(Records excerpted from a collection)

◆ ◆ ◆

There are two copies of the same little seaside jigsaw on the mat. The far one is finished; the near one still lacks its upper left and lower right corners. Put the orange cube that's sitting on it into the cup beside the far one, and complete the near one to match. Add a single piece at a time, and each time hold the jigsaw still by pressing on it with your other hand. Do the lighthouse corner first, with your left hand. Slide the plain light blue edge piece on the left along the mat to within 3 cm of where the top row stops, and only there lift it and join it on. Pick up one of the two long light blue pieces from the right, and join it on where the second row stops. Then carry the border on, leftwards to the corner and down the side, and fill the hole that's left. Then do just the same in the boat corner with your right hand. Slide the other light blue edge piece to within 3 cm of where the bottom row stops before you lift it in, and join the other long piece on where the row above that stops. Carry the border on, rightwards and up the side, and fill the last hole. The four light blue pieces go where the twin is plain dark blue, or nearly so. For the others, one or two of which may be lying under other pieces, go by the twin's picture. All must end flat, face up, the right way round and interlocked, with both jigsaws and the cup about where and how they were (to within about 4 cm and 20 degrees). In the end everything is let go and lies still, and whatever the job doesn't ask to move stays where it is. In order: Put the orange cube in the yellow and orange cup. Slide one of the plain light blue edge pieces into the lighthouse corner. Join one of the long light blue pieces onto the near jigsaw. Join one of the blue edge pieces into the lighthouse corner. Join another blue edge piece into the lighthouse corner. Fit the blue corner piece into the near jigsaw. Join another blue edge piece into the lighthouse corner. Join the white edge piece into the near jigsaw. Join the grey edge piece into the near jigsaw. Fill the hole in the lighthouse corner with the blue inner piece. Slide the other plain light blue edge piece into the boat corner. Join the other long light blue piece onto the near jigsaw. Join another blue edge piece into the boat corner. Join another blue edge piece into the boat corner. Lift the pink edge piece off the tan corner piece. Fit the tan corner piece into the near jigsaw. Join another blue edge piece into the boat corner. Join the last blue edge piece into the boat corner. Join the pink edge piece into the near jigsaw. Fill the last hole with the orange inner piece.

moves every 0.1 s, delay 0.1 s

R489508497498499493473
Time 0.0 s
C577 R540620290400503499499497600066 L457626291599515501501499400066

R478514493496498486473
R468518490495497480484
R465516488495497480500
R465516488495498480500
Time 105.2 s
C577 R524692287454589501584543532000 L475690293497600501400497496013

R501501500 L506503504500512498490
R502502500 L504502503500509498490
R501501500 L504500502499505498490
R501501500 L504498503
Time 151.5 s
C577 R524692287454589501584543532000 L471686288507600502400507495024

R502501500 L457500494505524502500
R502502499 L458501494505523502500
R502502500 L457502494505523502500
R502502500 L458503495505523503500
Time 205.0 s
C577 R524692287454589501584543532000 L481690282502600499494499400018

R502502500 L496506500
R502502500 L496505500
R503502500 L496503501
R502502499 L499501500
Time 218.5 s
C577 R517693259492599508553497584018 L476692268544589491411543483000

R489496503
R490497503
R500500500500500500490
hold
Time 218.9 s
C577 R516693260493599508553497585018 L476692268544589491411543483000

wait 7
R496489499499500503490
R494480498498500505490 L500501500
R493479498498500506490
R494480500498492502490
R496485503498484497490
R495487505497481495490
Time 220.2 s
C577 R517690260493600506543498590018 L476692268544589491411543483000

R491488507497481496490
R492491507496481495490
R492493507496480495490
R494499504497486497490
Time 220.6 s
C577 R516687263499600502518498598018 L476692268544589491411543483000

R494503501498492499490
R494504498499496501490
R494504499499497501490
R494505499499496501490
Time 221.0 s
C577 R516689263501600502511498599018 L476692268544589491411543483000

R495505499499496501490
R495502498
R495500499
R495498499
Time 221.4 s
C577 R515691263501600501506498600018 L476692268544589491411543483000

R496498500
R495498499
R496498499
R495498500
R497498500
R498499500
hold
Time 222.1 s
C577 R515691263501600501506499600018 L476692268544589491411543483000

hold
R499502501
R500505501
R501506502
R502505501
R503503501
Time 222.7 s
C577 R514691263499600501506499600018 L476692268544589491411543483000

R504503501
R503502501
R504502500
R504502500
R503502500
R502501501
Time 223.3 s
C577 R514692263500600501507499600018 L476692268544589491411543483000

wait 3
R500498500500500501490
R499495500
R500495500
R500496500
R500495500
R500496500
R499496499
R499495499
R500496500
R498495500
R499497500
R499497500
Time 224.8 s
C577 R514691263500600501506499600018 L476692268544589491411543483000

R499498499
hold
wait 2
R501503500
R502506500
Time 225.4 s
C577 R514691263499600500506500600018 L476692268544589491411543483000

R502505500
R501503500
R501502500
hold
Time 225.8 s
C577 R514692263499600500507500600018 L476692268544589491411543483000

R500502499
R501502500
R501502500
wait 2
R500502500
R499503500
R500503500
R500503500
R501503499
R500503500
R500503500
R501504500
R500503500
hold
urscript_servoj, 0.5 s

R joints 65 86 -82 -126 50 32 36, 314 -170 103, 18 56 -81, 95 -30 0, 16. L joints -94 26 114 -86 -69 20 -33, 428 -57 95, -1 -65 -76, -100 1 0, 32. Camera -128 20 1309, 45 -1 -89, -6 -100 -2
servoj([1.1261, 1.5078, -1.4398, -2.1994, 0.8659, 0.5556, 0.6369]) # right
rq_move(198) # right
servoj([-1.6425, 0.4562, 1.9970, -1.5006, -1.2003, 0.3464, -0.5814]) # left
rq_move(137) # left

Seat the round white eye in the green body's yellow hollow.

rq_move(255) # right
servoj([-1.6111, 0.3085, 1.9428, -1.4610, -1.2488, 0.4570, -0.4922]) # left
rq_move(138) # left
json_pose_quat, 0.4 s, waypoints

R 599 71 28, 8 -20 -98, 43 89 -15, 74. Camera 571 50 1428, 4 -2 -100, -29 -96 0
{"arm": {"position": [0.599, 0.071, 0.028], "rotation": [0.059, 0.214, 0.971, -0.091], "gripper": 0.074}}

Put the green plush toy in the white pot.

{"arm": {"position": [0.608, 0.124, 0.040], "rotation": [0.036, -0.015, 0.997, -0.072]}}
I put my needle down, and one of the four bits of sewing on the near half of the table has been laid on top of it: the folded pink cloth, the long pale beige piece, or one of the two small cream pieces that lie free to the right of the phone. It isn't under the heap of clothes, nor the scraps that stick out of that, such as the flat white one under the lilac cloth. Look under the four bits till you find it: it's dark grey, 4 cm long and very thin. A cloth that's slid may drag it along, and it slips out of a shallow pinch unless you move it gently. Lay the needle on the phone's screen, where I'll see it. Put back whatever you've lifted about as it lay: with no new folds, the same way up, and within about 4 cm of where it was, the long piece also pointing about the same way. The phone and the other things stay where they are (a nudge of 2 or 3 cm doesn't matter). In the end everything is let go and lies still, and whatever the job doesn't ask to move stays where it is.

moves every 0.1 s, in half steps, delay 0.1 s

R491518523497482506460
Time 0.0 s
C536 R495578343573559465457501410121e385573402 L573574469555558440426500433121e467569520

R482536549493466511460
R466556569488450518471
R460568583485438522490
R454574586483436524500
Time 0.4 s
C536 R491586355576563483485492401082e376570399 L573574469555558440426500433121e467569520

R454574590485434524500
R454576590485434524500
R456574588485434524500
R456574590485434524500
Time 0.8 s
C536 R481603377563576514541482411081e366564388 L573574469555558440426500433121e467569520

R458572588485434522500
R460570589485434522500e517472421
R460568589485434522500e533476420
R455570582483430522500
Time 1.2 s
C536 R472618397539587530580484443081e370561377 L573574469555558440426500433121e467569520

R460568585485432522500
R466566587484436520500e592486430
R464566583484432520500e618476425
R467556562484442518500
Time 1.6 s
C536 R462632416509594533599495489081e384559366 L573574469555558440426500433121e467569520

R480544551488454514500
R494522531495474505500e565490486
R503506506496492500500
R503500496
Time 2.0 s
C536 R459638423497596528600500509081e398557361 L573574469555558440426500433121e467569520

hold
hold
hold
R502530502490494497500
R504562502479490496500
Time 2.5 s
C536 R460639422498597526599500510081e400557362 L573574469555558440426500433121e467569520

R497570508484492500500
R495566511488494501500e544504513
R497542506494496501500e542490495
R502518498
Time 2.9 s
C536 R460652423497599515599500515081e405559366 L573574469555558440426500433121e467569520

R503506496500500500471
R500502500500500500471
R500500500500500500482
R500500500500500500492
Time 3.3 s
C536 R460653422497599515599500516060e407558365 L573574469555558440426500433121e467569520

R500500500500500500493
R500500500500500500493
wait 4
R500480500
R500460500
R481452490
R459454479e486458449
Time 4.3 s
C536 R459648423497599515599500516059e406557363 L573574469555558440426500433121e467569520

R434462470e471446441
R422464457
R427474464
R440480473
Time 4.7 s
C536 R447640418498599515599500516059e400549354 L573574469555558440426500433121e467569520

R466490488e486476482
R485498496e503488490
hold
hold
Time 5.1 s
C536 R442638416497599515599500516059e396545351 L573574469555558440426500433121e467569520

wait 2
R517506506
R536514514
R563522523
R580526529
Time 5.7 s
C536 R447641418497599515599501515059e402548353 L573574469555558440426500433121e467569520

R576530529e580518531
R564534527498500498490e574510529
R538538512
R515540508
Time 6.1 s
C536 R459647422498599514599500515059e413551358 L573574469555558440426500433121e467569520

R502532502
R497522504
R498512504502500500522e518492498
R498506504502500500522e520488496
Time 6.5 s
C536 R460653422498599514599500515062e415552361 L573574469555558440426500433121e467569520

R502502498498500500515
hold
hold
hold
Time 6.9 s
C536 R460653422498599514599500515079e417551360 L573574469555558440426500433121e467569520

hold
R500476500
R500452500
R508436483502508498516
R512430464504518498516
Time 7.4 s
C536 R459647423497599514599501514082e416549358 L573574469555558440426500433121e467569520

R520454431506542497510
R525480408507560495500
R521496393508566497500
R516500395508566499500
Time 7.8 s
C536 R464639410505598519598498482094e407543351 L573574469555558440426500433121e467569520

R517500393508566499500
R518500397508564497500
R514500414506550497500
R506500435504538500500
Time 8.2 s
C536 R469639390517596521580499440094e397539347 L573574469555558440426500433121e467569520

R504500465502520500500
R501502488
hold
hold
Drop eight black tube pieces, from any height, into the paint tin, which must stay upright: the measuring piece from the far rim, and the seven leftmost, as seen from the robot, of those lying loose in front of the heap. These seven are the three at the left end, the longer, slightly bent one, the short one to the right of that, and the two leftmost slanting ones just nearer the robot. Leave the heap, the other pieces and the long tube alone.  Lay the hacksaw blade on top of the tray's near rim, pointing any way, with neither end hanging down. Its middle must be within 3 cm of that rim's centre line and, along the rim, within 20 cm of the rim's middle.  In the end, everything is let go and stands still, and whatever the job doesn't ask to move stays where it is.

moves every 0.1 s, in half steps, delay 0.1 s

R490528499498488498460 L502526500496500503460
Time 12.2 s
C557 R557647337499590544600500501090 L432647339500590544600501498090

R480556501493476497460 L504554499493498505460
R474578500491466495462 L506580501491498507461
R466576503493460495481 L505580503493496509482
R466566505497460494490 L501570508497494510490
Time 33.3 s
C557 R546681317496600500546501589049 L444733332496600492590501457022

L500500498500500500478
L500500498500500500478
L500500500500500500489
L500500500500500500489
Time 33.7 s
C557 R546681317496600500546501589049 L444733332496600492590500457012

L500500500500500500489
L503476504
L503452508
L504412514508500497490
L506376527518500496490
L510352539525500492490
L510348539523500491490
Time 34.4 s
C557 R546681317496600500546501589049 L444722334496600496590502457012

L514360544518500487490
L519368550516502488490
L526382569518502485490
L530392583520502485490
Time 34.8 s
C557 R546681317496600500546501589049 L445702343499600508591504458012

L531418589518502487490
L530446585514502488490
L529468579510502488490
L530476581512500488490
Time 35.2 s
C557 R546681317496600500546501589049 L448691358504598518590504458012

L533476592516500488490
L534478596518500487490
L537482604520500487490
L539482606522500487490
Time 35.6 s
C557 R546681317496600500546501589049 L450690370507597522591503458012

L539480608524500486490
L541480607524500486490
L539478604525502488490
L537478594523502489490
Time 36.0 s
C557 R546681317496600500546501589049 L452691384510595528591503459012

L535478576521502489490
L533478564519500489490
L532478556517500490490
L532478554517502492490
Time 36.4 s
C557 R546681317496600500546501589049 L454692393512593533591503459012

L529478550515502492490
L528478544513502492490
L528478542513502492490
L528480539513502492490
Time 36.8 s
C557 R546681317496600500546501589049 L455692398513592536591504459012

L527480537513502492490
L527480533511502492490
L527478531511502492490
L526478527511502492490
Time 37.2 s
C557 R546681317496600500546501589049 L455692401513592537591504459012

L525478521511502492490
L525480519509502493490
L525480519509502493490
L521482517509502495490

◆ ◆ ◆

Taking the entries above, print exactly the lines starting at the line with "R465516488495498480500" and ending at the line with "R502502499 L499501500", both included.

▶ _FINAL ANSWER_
R465516488495498480500
Time 105.2 s
C577 R524692287454589501584543532000 L475690293497600501400497496013

R501501500 L506503504500512498490
R502502500 L504502503500509498490
R501501500 L504500502499505498490
R501501500 L504498503
Time 151.5 s
C577 R524692287454589501584543532000 L471686288507600502400507495024

R502501500 L457500494505524502500
R502502499 L458501494505523502500
R502502500 L457502494505523502500
R502502500 L458503495505523503500
Time 205.0 s
C577 R524692287454589501584543532000 L481690282502600499494499400018

R502502500 L496506500
R502502500 L496505500
R503502500 L496503501
R502502499 L499501500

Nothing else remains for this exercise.